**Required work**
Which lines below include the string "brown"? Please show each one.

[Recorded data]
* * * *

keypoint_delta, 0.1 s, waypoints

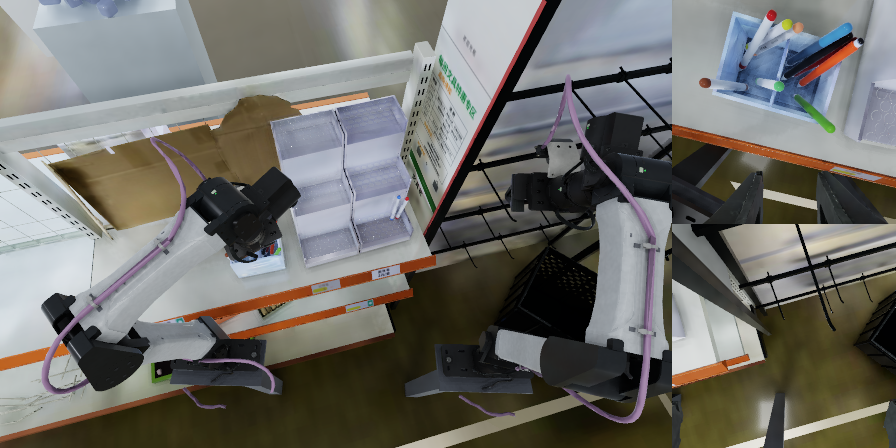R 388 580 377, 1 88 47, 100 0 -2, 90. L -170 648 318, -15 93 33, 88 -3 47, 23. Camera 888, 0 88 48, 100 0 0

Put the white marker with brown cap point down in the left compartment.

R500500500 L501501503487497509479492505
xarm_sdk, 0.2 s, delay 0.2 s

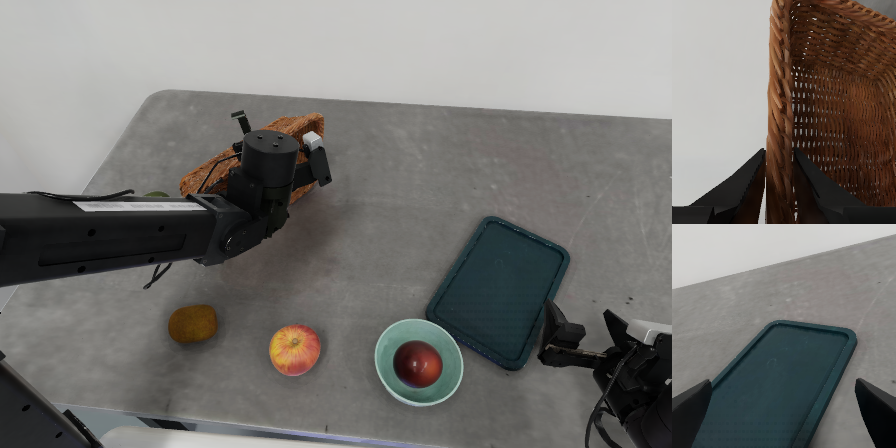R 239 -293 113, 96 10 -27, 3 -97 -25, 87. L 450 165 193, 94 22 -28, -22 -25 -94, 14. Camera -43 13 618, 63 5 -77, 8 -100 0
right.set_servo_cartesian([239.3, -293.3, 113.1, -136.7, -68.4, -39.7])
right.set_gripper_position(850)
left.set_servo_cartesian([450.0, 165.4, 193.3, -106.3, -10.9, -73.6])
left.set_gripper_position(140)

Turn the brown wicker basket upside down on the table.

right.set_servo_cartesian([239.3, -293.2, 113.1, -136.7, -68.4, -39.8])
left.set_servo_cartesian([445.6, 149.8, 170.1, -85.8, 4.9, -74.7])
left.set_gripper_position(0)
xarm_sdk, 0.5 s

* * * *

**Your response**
Put the white marker with brown cap point down in the left compartment.
Turn the brown wicker basket upside down on the table.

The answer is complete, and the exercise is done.